On Thu, May 02, 2024 at 14:14:25 +0300, Marius Vollmer wrote:
Hi!
I am trying to improve the support for VM snapshots in the Cockpit web
console, and I am afraid I have questions...
We have been asked to prefer the "external" over the "internal"
snapshot
format, at least on RHEL. I haven't yet figured out why, and
consequently I am struggling with deciding how hard the Cockpit UI
should push people towards external snapshots.
This is because development preferentially went into external
snapshots. This unfortunately also meant that internal snapshots were
neglected.
So, what's wrong with internal snapshots?
Firstly. Internal snapshots only work with storage formats which do
support them. Basically you can't snapshot a VM with 'raw' disk. That's
not the case with external snapshots as qcow2 is done as an overlay.
Currently, internal snapshots (at least when done via libvirt) don't
allow you to do a partial (not all disks) snapshot or don't work with
UEFI (historical reasons -> memory image would be stored in the UEFI
image). Both of those can be solved but will require some work.
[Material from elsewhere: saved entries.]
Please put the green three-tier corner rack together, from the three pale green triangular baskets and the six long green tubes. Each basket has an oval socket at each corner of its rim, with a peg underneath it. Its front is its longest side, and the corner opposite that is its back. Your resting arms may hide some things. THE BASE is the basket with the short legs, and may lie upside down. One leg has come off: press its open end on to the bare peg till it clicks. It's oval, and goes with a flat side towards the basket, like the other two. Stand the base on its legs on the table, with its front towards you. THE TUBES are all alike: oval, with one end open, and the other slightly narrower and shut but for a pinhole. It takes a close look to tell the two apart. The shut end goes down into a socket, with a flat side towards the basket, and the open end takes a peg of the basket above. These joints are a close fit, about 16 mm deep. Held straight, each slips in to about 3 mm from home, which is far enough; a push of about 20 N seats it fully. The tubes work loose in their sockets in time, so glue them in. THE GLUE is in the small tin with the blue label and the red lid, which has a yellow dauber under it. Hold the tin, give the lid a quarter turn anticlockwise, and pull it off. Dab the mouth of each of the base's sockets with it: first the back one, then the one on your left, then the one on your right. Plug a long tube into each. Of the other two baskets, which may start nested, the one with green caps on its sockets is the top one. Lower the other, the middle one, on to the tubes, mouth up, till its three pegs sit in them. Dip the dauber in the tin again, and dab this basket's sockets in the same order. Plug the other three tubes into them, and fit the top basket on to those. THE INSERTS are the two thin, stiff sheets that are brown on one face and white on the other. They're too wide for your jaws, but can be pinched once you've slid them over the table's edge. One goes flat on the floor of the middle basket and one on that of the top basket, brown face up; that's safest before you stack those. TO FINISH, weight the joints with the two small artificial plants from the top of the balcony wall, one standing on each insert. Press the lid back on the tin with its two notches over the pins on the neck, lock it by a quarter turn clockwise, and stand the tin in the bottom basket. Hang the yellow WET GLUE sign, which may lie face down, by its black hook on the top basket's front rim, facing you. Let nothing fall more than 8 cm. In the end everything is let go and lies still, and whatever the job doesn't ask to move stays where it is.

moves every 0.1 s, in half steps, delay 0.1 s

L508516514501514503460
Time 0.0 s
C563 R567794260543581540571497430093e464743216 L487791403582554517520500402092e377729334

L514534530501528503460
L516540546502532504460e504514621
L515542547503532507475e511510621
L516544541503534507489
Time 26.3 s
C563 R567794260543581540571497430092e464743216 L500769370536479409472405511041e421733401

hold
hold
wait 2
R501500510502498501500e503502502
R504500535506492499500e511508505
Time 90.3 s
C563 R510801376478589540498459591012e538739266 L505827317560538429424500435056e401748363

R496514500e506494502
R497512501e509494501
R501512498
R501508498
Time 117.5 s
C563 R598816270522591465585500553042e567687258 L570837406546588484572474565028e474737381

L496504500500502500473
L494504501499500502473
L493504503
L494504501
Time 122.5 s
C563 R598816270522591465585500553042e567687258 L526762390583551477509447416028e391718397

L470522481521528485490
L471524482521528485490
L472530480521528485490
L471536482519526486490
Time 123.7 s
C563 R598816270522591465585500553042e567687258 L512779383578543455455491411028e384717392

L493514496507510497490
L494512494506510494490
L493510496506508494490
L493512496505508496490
I heard they are "unreliable", but how so in detail? Does the data
structure inside the qcow2 files get corrupted easily?
I don't think this ever was true.
Do they behave
poorly when the snapshot process runs out of disk in the middle?
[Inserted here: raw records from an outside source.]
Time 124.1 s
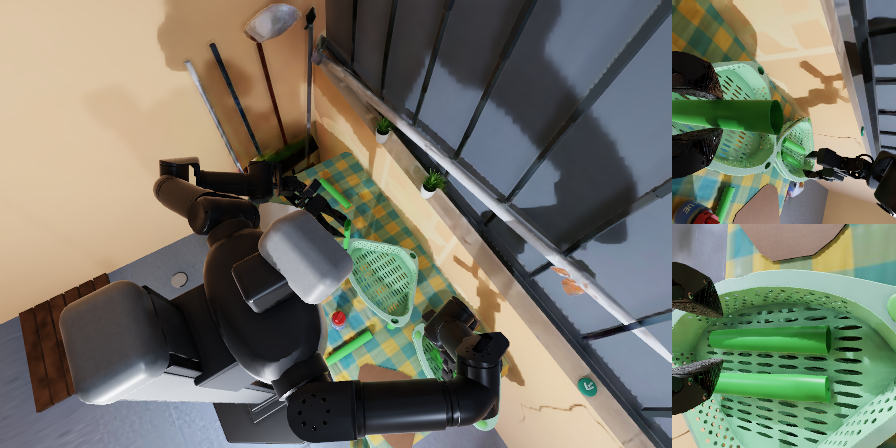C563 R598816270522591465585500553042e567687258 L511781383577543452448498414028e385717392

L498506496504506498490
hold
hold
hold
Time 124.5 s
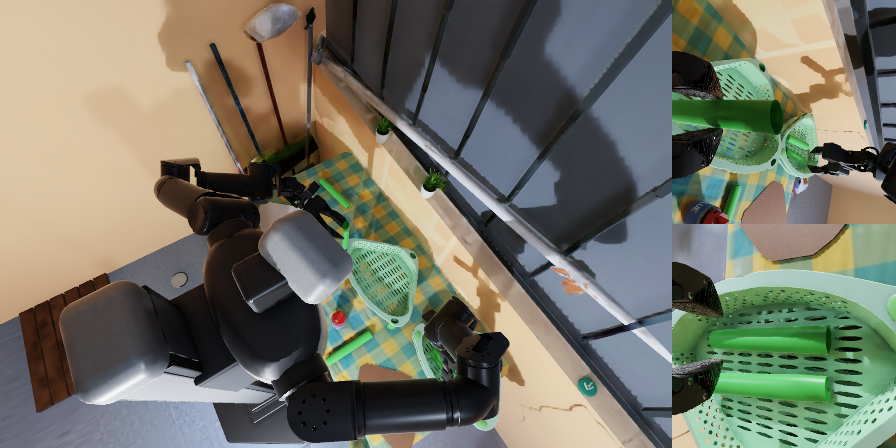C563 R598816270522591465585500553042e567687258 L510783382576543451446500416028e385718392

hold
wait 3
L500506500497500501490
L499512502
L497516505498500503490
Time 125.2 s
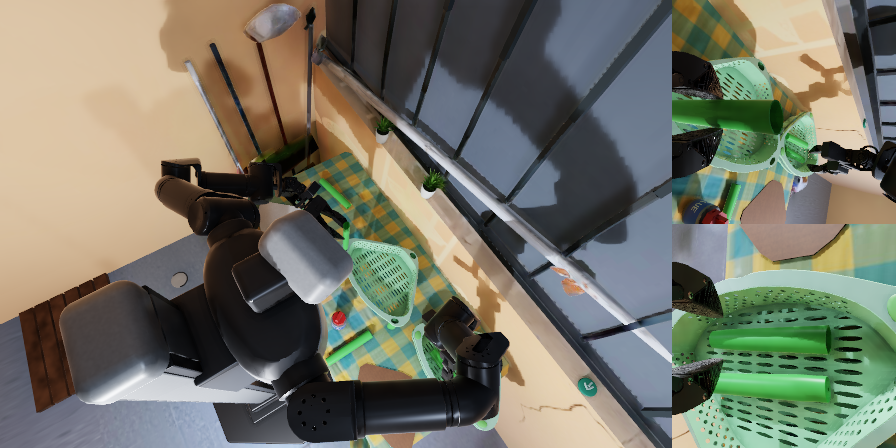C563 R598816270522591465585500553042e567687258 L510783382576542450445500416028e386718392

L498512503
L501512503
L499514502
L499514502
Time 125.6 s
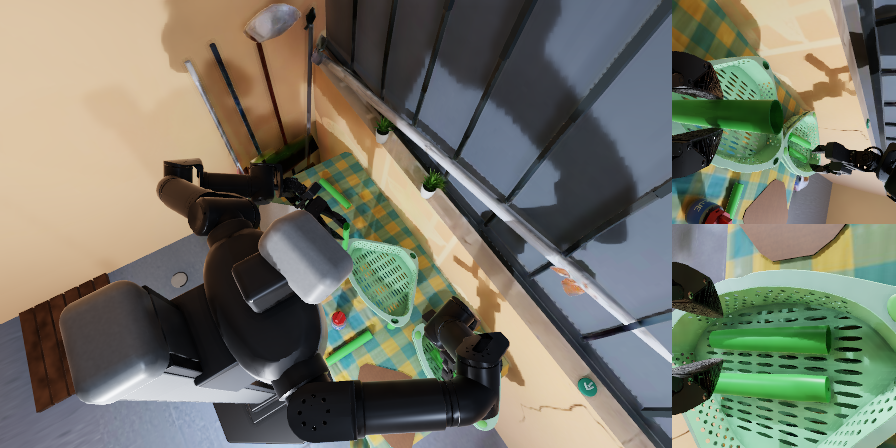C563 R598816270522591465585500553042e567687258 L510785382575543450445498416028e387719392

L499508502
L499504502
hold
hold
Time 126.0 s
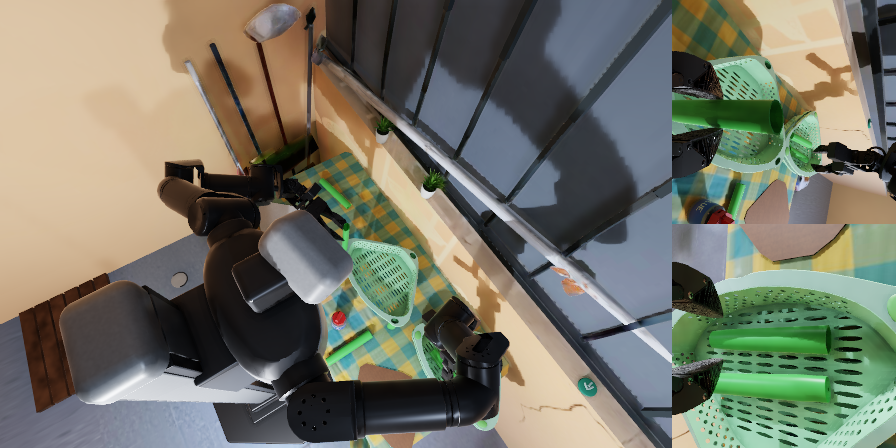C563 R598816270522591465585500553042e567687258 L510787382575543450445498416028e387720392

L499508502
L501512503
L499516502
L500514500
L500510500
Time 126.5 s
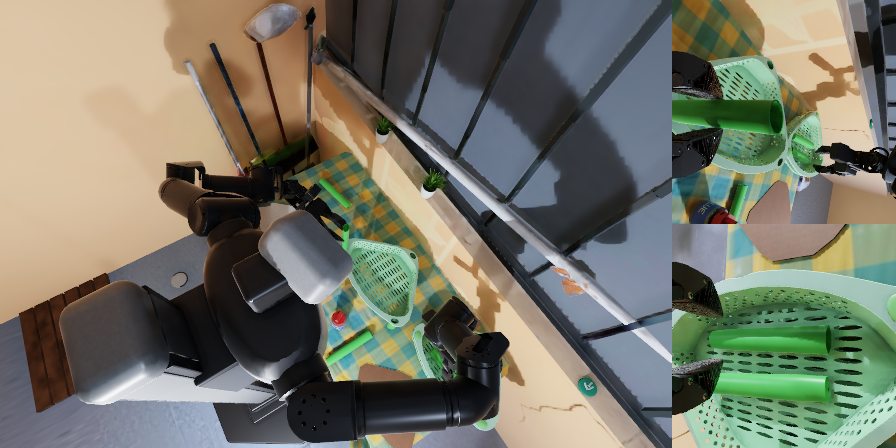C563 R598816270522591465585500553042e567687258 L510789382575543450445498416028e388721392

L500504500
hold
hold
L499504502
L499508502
The main problem is that the VM is paused and the interaction with
libvirt blocks until the snapshot is done.
The only disk consumption is from when the memory si snapshotted, in
either case that should lead to failuer in snapshotting and the VM
should continue
That
sort of thing would help me a lot to figure out what Cockpit should be
doing on platforms other than RHEL.
I don't think having different behaviour is a good idea.
And how well (or how soon) can external snapshots be expected to
work?
Very technically libvirt already expects external snapshots to work.
Said that it's a relatively recent implementation so there may be bugs.
I have severely messed up my libvirt state a couple of times while
playing around with them, and my confidence in them right now isn't
great. :-) Are you surprised by this? Or are external snapshots not yet
considered ready?
Please do report them including steps how you managed to break stuff.
(Most recent example from my experiments: Deleting a full system
snapshot of a paused machine fails with "internal error: unable to
execute QEMU command 'block-commit': Block node is read-only". Reverting
to it works and after that it can also be deleted, all while the VM is
paused.)
Ah right. This is a corner case oversight in the implementation. QEMU
apparently removes write flags from the storage while the VM is paused.
Once again please report this in our issue tracker.